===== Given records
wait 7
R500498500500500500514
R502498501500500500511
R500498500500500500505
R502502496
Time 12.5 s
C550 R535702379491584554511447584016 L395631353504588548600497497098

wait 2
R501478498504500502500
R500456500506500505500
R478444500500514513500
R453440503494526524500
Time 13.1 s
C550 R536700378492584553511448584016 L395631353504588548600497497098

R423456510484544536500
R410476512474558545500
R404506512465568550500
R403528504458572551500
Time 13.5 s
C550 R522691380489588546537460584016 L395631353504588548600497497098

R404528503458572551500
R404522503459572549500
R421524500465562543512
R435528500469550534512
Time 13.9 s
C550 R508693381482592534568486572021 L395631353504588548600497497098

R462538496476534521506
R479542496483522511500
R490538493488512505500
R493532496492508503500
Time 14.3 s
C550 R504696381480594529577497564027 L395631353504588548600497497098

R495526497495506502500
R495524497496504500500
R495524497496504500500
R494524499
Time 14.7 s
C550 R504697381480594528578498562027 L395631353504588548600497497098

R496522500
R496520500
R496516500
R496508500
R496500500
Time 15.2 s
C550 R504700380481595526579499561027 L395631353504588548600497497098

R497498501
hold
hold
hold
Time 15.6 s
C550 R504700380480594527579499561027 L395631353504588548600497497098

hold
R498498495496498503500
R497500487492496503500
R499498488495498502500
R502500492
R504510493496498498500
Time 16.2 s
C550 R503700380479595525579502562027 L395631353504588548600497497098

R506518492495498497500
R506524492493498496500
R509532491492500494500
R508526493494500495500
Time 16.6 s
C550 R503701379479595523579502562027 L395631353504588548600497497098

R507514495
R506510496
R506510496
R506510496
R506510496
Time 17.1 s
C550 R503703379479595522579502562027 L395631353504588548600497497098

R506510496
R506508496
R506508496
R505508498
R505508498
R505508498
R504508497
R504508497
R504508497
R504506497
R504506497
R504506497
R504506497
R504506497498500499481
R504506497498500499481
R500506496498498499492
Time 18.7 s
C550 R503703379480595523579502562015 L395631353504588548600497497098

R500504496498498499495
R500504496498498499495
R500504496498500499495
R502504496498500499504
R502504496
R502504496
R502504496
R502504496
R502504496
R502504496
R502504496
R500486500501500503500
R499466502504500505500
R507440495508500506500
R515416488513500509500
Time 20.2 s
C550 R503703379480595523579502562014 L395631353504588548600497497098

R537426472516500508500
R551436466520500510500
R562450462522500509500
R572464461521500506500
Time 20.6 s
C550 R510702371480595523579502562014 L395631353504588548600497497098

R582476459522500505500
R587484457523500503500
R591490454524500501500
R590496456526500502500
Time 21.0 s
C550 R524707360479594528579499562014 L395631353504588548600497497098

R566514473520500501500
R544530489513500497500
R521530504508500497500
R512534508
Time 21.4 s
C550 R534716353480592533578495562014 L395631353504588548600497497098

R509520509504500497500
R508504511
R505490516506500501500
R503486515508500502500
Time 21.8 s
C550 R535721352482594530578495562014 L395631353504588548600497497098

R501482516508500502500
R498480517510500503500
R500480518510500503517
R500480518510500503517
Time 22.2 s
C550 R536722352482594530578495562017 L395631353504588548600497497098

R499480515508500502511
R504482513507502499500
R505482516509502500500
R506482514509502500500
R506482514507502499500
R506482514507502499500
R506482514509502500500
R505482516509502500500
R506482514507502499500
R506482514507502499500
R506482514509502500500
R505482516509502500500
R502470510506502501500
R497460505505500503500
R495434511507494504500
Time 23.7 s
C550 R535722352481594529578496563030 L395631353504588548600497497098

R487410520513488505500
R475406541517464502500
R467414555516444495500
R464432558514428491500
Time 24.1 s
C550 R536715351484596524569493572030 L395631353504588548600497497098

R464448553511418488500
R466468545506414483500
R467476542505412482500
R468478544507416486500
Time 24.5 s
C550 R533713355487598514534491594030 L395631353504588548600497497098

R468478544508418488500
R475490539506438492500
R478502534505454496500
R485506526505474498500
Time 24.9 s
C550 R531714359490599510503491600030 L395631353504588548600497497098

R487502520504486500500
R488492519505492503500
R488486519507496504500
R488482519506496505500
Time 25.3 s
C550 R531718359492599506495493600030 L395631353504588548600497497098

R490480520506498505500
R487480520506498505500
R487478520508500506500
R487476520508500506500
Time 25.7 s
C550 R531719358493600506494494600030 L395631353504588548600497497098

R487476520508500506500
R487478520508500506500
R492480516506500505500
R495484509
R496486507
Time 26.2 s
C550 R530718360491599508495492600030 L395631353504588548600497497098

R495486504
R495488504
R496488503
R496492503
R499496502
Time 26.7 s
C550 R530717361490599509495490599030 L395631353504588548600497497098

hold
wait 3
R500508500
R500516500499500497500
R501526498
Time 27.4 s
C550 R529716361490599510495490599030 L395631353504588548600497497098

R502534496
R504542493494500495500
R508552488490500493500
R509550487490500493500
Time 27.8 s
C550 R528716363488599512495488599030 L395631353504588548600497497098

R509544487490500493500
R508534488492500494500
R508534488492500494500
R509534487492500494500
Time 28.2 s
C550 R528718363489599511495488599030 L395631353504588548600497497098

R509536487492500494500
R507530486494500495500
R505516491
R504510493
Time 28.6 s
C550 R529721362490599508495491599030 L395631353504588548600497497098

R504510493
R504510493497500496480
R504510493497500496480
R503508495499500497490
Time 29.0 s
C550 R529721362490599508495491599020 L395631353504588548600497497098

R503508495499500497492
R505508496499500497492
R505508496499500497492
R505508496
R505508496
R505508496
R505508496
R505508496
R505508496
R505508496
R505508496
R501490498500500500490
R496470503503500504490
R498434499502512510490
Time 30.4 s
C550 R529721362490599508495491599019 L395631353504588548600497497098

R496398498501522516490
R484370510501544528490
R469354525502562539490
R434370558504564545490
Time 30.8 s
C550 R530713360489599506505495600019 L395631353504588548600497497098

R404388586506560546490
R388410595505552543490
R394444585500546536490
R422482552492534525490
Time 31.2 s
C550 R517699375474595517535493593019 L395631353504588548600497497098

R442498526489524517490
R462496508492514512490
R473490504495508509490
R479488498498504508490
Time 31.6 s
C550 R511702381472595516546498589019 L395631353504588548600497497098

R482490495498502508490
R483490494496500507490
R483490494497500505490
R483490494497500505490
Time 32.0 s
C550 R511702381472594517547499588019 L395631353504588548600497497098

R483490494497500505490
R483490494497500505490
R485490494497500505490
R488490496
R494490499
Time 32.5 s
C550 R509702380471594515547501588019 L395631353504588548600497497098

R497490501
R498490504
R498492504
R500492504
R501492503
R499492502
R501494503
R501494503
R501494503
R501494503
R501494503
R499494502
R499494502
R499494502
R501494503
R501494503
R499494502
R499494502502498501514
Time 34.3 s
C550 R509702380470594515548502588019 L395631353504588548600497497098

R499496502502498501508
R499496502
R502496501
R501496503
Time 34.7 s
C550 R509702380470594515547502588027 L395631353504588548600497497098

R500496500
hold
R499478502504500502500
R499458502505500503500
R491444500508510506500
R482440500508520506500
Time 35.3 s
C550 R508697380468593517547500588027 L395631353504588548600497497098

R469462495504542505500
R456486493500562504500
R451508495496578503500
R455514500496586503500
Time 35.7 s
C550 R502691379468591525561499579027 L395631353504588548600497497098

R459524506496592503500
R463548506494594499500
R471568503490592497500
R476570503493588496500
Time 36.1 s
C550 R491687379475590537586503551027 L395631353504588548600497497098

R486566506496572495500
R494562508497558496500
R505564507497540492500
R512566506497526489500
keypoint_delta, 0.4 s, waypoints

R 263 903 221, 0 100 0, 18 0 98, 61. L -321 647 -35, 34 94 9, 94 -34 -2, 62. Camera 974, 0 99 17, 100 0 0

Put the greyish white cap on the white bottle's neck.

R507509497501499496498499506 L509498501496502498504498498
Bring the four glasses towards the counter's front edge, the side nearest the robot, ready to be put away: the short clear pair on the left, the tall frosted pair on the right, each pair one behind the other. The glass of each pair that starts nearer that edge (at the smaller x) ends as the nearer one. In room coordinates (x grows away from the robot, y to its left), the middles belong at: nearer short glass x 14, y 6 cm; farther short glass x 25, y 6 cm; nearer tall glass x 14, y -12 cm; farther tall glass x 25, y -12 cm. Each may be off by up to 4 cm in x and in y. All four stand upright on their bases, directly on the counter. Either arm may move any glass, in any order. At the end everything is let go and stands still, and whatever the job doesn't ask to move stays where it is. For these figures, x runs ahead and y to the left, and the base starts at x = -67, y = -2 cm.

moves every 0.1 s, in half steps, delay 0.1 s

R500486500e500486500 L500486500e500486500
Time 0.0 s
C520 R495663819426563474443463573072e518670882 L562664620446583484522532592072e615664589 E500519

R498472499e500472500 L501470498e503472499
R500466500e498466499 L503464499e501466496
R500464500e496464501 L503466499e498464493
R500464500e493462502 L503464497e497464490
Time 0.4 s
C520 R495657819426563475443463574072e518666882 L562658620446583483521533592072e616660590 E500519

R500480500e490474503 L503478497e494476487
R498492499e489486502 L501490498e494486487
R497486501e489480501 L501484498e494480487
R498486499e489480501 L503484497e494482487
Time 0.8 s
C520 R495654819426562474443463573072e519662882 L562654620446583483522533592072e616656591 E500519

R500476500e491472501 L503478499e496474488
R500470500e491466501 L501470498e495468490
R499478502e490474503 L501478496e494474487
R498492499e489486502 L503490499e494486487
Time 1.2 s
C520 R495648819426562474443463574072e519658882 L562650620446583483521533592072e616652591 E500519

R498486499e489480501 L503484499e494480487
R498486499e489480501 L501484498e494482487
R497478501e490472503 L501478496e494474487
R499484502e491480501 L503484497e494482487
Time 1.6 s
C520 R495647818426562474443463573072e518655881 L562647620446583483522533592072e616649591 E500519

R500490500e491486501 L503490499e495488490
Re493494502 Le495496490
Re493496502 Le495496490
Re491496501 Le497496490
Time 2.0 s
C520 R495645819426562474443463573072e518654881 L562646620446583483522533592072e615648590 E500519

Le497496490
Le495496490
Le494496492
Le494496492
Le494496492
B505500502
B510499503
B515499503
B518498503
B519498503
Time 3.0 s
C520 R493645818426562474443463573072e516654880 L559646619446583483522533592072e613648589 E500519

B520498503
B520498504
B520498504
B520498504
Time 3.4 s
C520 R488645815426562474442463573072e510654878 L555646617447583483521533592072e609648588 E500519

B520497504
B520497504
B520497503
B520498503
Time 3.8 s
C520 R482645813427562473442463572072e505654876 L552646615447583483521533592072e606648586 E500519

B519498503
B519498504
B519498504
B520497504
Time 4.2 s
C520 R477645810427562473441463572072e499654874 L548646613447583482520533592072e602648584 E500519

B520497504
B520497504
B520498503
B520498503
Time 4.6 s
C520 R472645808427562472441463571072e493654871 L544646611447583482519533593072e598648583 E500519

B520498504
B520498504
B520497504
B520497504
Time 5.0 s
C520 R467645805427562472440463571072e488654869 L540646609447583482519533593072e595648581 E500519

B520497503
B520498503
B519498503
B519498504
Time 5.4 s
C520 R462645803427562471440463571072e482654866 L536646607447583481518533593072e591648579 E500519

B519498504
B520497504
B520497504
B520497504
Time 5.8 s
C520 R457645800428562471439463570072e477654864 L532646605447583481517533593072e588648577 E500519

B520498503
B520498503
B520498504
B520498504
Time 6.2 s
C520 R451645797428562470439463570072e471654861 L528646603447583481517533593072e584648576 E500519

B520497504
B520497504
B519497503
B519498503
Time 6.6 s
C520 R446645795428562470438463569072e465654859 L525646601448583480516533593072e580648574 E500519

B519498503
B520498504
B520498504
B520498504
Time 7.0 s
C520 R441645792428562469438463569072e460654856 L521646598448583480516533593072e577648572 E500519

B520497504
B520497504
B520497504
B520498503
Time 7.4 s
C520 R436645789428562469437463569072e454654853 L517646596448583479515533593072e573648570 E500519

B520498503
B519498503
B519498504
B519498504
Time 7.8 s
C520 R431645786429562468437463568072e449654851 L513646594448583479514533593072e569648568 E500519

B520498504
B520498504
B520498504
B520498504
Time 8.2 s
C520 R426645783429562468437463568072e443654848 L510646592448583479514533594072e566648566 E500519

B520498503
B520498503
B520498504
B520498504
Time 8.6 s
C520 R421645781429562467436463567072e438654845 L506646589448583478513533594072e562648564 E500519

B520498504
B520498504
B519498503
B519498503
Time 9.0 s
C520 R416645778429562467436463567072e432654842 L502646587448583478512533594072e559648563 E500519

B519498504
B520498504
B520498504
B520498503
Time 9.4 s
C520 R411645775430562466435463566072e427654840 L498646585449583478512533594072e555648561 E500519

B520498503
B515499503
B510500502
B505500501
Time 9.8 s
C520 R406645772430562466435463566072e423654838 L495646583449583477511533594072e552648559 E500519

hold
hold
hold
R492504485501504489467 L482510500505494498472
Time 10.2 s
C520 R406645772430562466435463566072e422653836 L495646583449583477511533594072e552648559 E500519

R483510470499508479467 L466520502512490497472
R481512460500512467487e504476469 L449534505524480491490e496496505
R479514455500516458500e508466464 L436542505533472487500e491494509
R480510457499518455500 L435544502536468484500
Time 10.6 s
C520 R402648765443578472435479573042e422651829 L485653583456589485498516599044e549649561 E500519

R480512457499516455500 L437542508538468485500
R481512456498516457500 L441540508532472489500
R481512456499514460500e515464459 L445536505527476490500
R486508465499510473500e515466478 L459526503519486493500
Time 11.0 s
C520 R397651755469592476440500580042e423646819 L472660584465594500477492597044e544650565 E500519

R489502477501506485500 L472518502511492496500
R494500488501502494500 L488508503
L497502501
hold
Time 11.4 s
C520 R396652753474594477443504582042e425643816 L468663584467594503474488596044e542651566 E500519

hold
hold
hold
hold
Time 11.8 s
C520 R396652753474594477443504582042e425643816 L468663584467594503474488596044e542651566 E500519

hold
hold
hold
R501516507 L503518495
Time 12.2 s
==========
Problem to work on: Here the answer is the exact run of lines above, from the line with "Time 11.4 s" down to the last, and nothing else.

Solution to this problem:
Time 11.4 s
C520 R396652753474594477443504582042e425643816 L468663584467594503474488596044e542651566 E500519

hold
hold
hold
hold
Time 11.8 s
C520 R396652753474594477443504582042e425643816 L468663584467594503474488596044e542651566 E500519

hold
hold
hold
R501516507 L503518495
Time 12.2 s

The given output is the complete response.